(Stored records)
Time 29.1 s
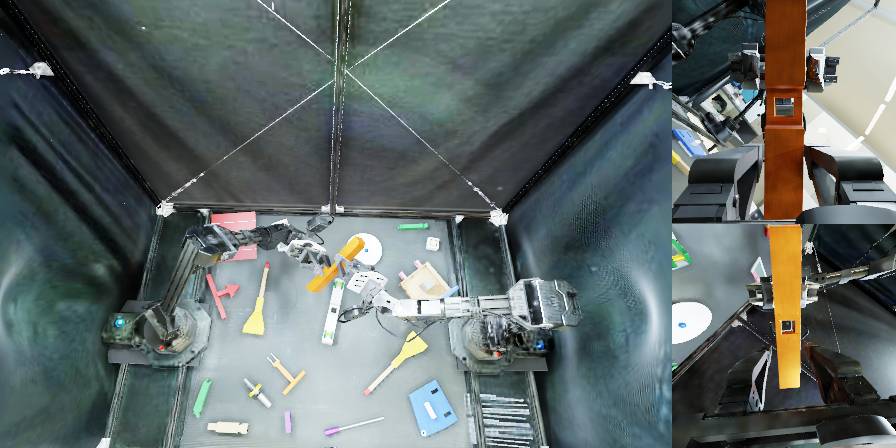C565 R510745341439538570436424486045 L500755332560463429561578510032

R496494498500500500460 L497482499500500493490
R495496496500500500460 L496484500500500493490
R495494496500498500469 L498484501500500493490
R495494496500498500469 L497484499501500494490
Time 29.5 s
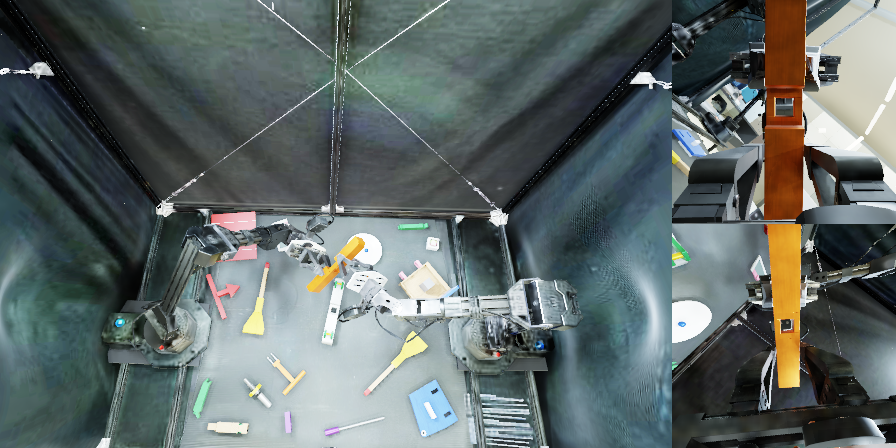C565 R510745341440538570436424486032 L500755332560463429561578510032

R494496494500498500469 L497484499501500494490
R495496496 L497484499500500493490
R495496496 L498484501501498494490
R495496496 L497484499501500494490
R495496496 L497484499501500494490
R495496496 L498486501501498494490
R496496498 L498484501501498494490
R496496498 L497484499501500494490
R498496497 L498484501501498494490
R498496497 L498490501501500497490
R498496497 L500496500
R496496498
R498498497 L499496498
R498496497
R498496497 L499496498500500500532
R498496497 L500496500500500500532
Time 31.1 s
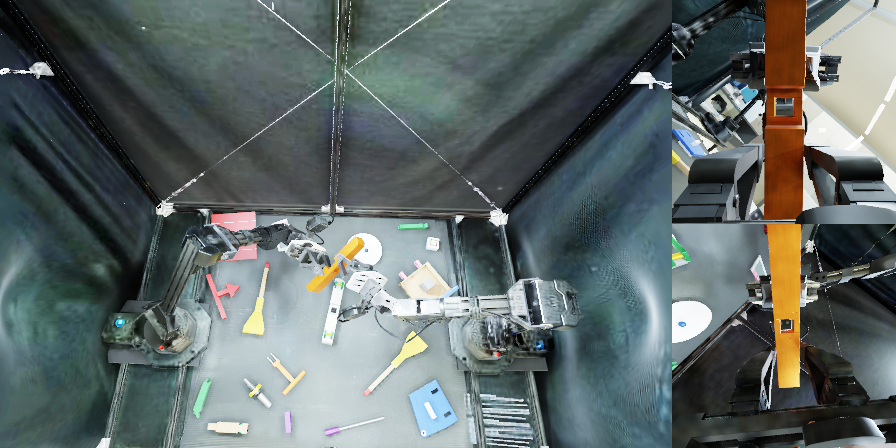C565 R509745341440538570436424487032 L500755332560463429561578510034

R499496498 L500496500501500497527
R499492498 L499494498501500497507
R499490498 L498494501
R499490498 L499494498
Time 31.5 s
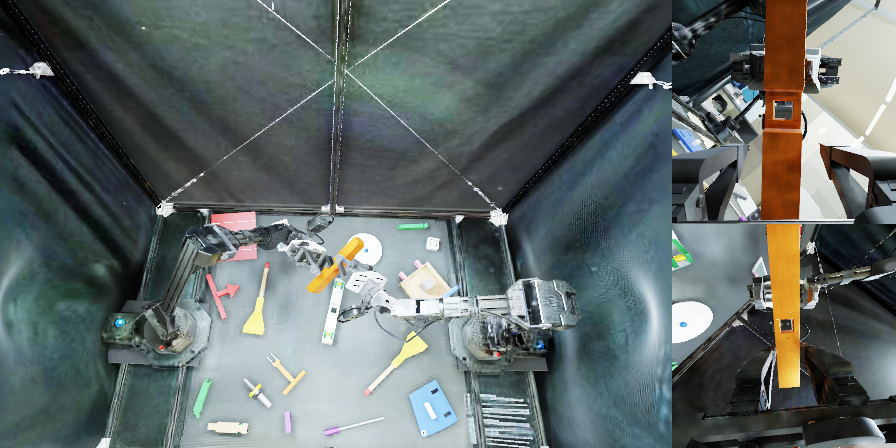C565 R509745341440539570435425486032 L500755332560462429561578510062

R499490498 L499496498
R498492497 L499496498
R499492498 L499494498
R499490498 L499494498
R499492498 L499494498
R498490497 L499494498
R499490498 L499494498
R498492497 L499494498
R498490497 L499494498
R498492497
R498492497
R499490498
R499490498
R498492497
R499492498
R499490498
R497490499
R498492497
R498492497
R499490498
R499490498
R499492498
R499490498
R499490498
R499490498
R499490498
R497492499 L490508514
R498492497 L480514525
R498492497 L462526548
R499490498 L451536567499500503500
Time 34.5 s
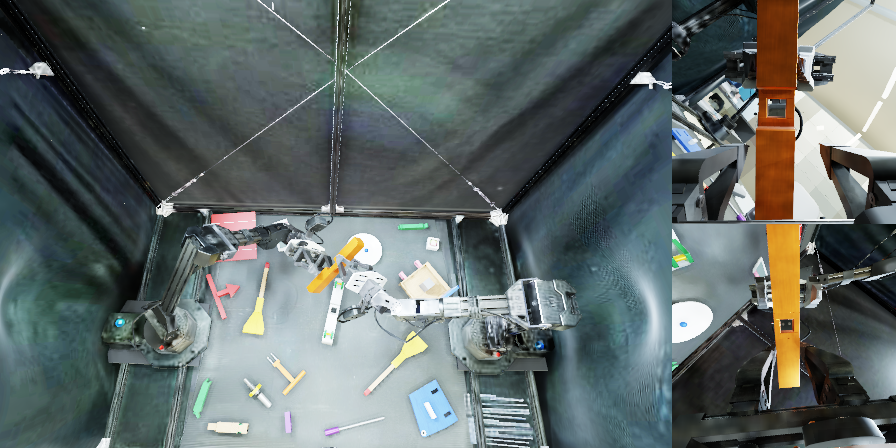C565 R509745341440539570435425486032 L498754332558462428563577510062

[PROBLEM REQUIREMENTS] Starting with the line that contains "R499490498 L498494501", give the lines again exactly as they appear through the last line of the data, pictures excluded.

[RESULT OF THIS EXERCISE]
R499490498 L498494501
R499490498 L499494498
Time 31.5 s
C565 R509745341440539570435425486032 L500755332560462429561578510062

R499490498 L499496498
R498492497 L499496498
R499492498 L499494498
R499490498 L499494498
R499492498 L499494498
R498490497 L499494498
R499490498 L499494498
R498492497 L499494498
R498490497 L499494498
R498492497
R498492497
R499490498
R499490498
R498492497
R499492498
R499490498
R497490499
R498492497
R498492497
R499490498
R499490498
R499492498
R499490498
R499490498
R499490498
R499490498
R497492499 L490508514
R498492497 L480514525
R498492497 L462526548
R499490498 L451536567499500503500
Time 34.5 s
C565 R509745341440539570435425486032 L498754332558462428563577510062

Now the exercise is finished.